Николай I всю жизнь старался придерживаться убеждения, которое стремился внедрить и в умы подчиненных: государственные законы надлежит выполнять неукоснительно. Уклоняющихся должна настигать кара. Это касалось всех подданных, но в особой степени родственников. Они на самом верху, на виду; здесь особый счет. Этому правилу учил детей сызмальства. И в своем завещании заклинал отпрысков «любить и чтить своего Государя от всей души, служить Ему верно, неутомимо, до последней капли крови, до последнего издыхания, и помнить, что Им надлежит примером быть другим верноподданным, из которых они первые».
Все дети Николая I знали, как он возмущался скандальной женитьбой брата Константина. Тот переступил закон, нарушил правило, и вот результат: волнения в Петербурге.
И другая история еще была свежа в памяти. В 1851 году брат Цесаревны Марии Александровны принц Александр Гессенский обвенчался с графиней Юлией фон Гауке. Двадцативосьмилетний принц происходил из рода владетельных правителей (сын Великого Гессенского герцога Людвига II), а его двадцатишестилетняя жена «к избранным мира сего не принадлежала». Она была дочерью Маврикия Гауке, генерала, родом венгра, сына цирюльника, получившего на русской службе дворянство и генеральский чин и погибшего во время польского восстания 1830 года.
Казалось бы, женитьба принца Гессенского не имеет касательства до русских дел. Император Николай I так не считал. Александр – Царский родственник, и здесь все имело значение. Император чрезвычайно разгневался и самим фактом, и тем, что его даже не сочти нужным заблаговременно оповестить. Он узнал о том лишь после того, как 14 октября 1851 года в австрийском городе Бреславле состоялось венчание. Через две недели Александру Гессенскому, состоявшему на русской военной службе, сообщили Царскую волю: ему на год запрещено возвращаться в Россию, а его супруге – навсегда.

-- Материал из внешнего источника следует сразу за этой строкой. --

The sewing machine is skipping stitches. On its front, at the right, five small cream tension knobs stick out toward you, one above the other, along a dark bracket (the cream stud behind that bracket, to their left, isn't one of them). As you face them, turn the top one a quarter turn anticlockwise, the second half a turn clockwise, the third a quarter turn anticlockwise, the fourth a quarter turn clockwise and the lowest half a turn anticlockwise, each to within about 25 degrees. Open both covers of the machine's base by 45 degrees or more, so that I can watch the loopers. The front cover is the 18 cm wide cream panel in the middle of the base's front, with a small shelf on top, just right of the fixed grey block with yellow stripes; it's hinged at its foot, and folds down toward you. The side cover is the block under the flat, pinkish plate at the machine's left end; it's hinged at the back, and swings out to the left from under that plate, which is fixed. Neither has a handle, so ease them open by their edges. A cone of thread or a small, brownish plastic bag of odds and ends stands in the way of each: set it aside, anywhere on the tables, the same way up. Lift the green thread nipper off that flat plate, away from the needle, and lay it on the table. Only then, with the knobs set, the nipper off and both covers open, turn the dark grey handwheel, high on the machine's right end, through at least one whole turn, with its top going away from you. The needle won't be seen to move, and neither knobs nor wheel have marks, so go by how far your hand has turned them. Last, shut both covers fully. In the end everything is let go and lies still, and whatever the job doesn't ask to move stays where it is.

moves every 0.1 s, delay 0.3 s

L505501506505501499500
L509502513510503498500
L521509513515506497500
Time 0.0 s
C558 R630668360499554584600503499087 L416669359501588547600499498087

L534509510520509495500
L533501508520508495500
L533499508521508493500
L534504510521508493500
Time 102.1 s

Император Николай Павлович всегда воспринимал морганатические браки чуть ли не как личное оскорбление. Трудно даже было вообразить, какой бы гнев вызвало известие о намерении дочери Марии. То, что она – любимица, ничего не меняло. Отец не делал никаких скидок в своих требованиях для детей. Сердечные увлечения дочери никакой роли не играли. Все личное всегда должно оставаться на потом. Главное же – долг.
Мария Николаевна за свою жизнь так измучилась «царскородным служением»: вышла замуж, не испытывая к своему супругу сильного влечения, которое и потом не появилось. Сын пасынка Наполеона герцог Лейхтенбергский был такой сухой, напыщенный, да к тому же и хворал постоянно. Великая княгиня могла бы на пальцах перечесть светлые моменты их супружества.
Когда встретила графа Строганова, то лишь тогда поняла, что значит любить, узнала, что значит быть любимой. Граф – образованный, учтивый, тонкий ценитель красоты. И дочь Царя, тридцатипятилетняя вдова, трепетала при встрече с ним, как какая-нибудь несмышленая провинциальная барышня, встретившая наяву свою заветную мечту – героя модного французского романа из жизни средневековых рыцарей. Граф Григорий Александрович и стал ее рыцарем.
Их связь началась еще при жизни герцога Лейхтенбергского, а после смерти супруга Великая княгиня уже не представляла себе жизни без «Жоржа». Позже ее наперсница и задушевная подруга Татьяна Потемкина на упреки в «недостойном попустительстве» этому браку говорила, что «темперамент Марии Николаевны не позволяет ей обходиться без мужа, не впадая в грех».
Так или иначе, но Царская дочь приняла решение, которому возлюбленный не смел перечить, хотя понимал, что рискует очень многим.